Everyone wants Scottish education to be the envy of the world again. Surely Carole Ford cannot be the only one who can see that the strutting emperor which is Curriculum for Excellence is 100 per cent stark naked (TESS, 16 December)?

The 5-14 period had its failings, but it was very prescriptive. Standard grades, 5-14, modules and Higher Still were all introduced with a relatively clear plan in mind.

I think CfE is the first educational initiative in which a detailed contents list has not been forthcoming. Learning and Teaching Scotland (now Education Scotland) would have won the hearts and minds of every teacher in Scotland if, as well as the Es and Os, it had provided one.

Teachers will have a hard enough time getting to grips with the huge demands of how to introduce CfE without being left totally in the dark on the contents of this excuse for a vibrant and much-needed curricular upheaval (sic).

The trouble with CfE is that the outcomes are so vague that teachers will be left to develop, individually, their own perceptions of what each level means. In mathematics, their understanding could vary by as much as 18 months in curricular content. What about the assessment of this new curriculum? What assessment? Each school will be left to its own interpretation - a potential recipe for disaster.
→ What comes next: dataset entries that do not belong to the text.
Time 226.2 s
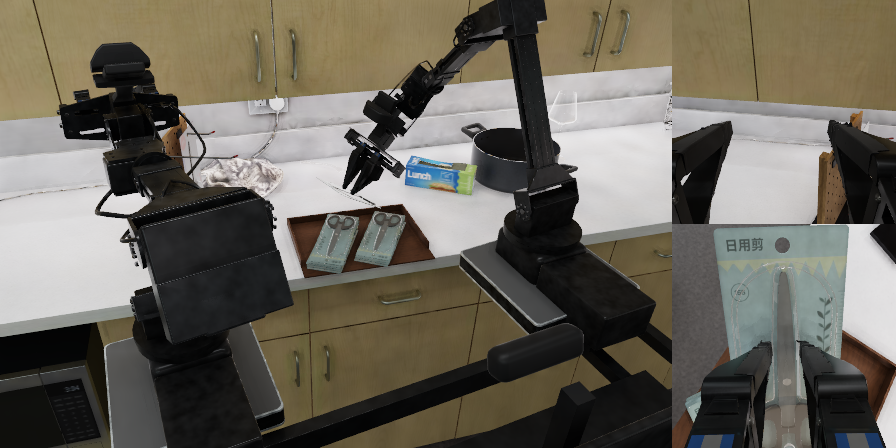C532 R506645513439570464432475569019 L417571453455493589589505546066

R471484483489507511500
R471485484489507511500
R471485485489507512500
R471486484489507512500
And the National 4 and 5 initiatives? Why not simply choose the best of the Standard grade and Higher Still courses, clarify the objective, do away with the twin presentation and examine externally, as we have done for 25 years?

As with the old O grade system, only the top 25-30 per cent of the year group will now sit regulated and standardised exams and will be rewarded by a fairly prestigious award. The remaining 70 per cent will leave our educational establishments with a wee bit of paper which says “I done good - I think”. Every pupil who follows a National 4 course will, of course, pass it eventually. (Remember the S56 modules assessment fiasco?)

The real problem secondaries are going to find is a lack of the drive that our exam systems engendered. Where will the pressure be put on pupils and staff if there is no exam, no real objective at the end? There will be no need for a period set aside to revisit-review-revise, no need for a mid- term prelim. No solid past-paper practice. It’s just a money-saving exercise.

This deplorably thought out, so-called forward-thinking initiative really angers and saddens me. Scotland will lose another generation in its latest kamikaze attempt at making change for change’s sake.

I just hope it won’t take another five years for the educational establishment to analyse what the CfE initiative has done to Scottish education, and eventually admit that they got it wrong - again!

Tom Strang, former principal teacher of maths at Clydebank High, and co- founder of TeeJay Publishers.